General 2024-02-22T00:02:59 Notice opnsense /usr/local/etc/rc.linkup: DEVD: Ethernet attached event for opt2(igb2)
General 2024-02-22T00:01:38 Notice dhclient dhclient-script: Creating resolv.conf
General 2024-02-22T00:01:38 Notice dhclient dhclient-script: Reason RENEW on igb1 executing


Do NOT get confused about the roots.hint error - it is not the problem, I have showed that earlier - it is a symptom maybe? but it is not what is the challenge, it is just "a thing" that seems to happen....

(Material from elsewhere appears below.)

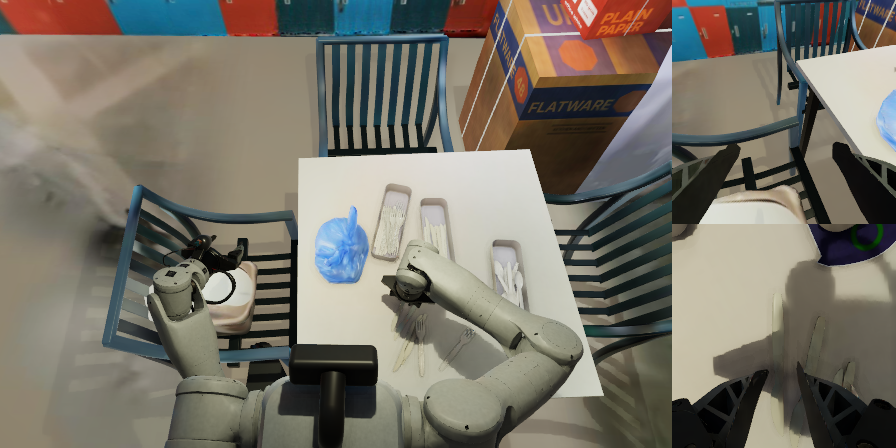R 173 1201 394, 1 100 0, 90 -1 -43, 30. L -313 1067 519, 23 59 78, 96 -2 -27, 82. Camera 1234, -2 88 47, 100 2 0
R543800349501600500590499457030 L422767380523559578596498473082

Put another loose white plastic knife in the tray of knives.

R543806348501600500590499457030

Anyway, for the record: DNSSEC, BlockLists, DoT enabled and NO DHCP registration --> this kills my idea of something DHCP related. Instead I have to admit that this might very well be interface related. I have earlier written I do not think so, and part of me are still in that odd corner, however when 23.7 was release I had problems with my direct connected PC (LAN if you will) as one might recall: https://forum.opnsense.org/index.php?topic=36807.msg180191#msg180191

So it does indeed look like there is a connection with link up/down. However as I wrote earlier, this worked in 23.1 - and from 23.7 it is a bit of a challenge...

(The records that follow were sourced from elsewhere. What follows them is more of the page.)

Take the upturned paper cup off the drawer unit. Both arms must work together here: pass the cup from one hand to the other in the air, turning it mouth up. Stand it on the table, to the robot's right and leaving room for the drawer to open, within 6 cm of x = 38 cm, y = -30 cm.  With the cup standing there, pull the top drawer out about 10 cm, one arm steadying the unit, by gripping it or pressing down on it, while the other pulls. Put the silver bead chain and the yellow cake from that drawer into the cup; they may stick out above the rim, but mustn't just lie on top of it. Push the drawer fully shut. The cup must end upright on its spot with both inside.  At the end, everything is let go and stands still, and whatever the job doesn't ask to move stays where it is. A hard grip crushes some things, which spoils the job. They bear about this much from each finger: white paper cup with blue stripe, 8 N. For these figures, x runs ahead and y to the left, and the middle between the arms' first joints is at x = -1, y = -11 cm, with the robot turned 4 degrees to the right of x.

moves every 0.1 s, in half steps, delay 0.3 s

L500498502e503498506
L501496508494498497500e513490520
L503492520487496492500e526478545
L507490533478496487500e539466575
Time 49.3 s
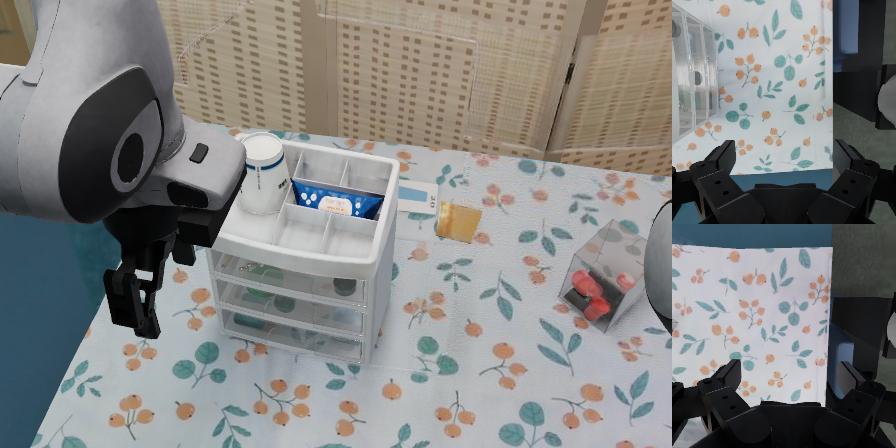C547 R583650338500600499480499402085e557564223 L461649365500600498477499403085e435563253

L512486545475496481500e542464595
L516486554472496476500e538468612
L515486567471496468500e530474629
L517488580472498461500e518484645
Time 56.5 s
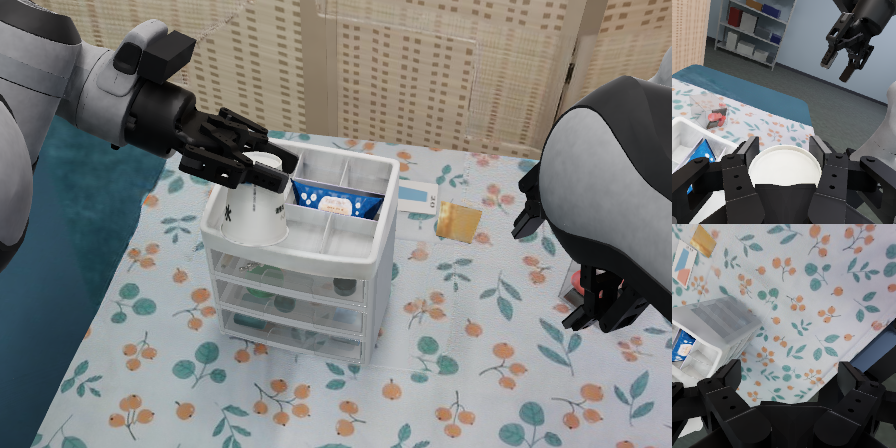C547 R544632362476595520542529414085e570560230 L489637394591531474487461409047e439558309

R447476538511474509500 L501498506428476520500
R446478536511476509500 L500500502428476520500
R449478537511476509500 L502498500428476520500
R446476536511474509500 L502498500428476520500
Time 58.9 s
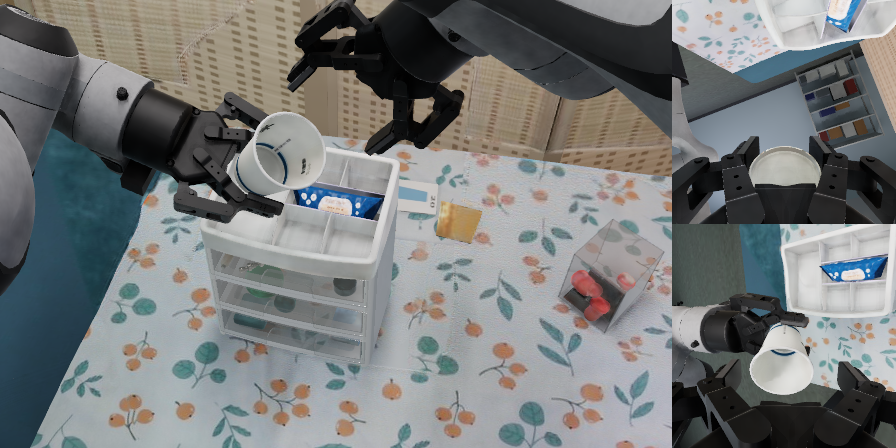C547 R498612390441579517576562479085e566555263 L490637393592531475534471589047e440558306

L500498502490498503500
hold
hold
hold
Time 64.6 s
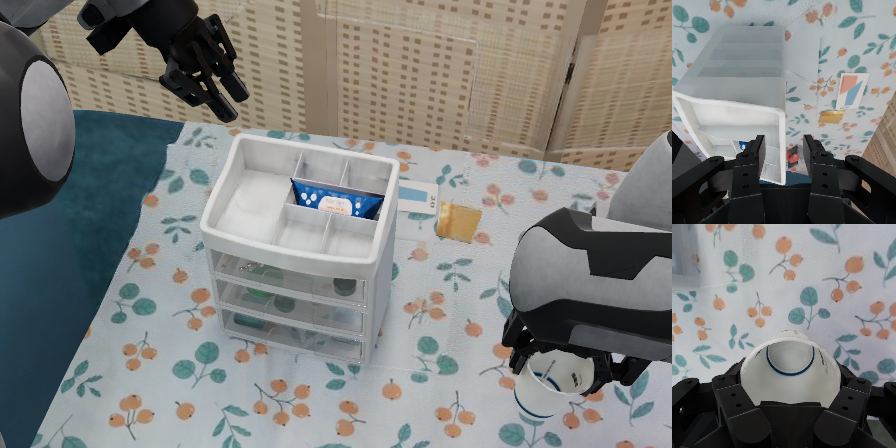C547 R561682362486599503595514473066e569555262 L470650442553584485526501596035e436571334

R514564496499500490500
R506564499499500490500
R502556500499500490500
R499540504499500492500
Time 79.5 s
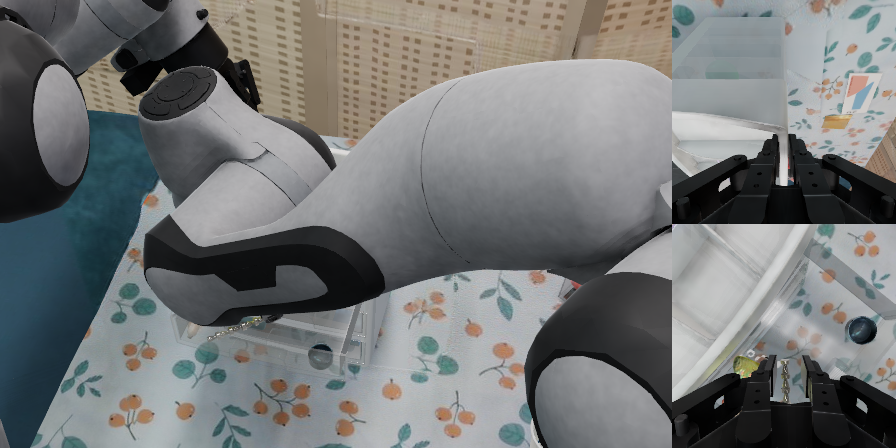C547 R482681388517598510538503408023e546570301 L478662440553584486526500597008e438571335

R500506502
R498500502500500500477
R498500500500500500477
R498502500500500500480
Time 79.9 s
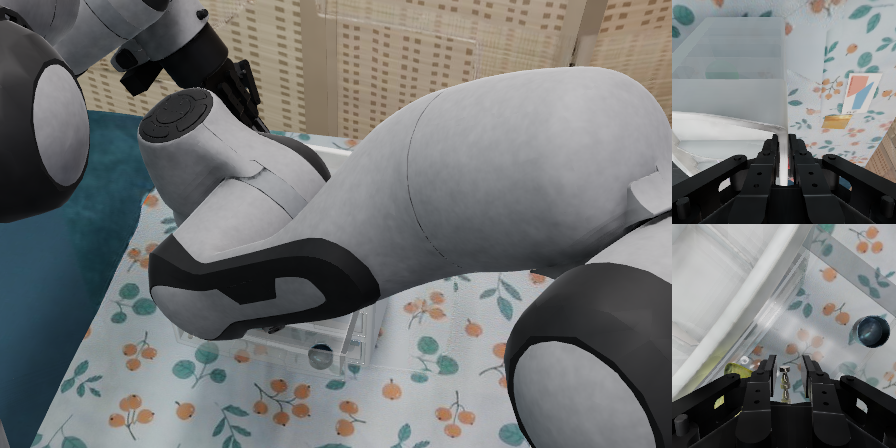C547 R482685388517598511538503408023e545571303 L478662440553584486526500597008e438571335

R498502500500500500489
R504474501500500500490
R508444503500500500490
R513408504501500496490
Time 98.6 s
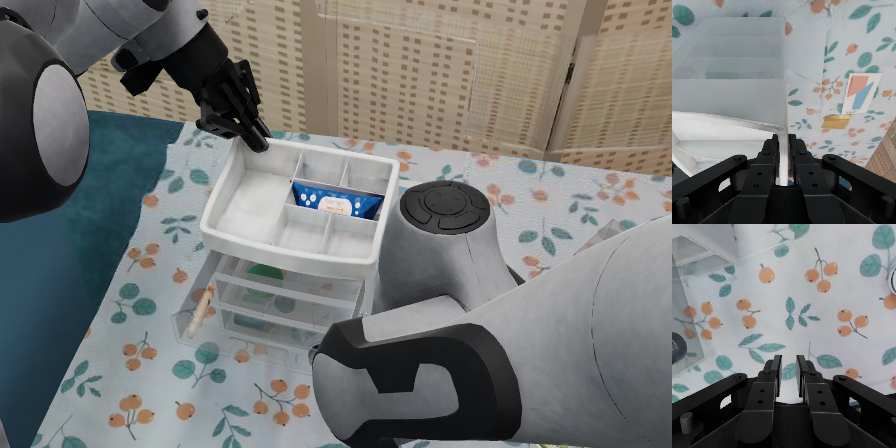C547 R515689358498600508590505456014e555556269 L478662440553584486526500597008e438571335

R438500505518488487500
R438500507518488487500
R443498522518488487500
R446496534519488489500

I will go and search for my DLink switch, so I can remove the link up/down from this and see if this works better. Do note however that I have for example my HomeAssistant rpi4 server direct attached to another port, and a Linux Server to yet another port. However they run 24x7 so no link up/down on them...

I'll be back  8)

hi
QuoteDo NOT get confused about the roots.hint error - it is not the problem, I have showed that earlier - it is a symptom maybe?
sorry, what make you think so? from what i see - its (one of ?) the reason
QuoteI did a firmware update
so 'use internal hints' patch is gone?


Quote from: Fright on February 22, 2024, 07:07:56 AM
hi
QuoteDo NOT get confused about the roots.hint error - it is not the problem, I have showed that earlier - it is a symptom maybe?
sorry, what make you think so? from what i see - its (one of ?) the reason
QuoteI did a firmware update
so 'use internal hints' patch is gone?

Well I can of course not say for 100% sure that the roots.hint is not the challenge - but I had this 100% CPU Unbound challenge even with that patch installed. That patch got overwritten I guess when I upgraded to latest, since Unbound was part of that firmware upgrade (ports: unbound 1.19.1) - the option that was installed with that patch got removed anyway so it is not available anymore (except if I re-install the patch of course).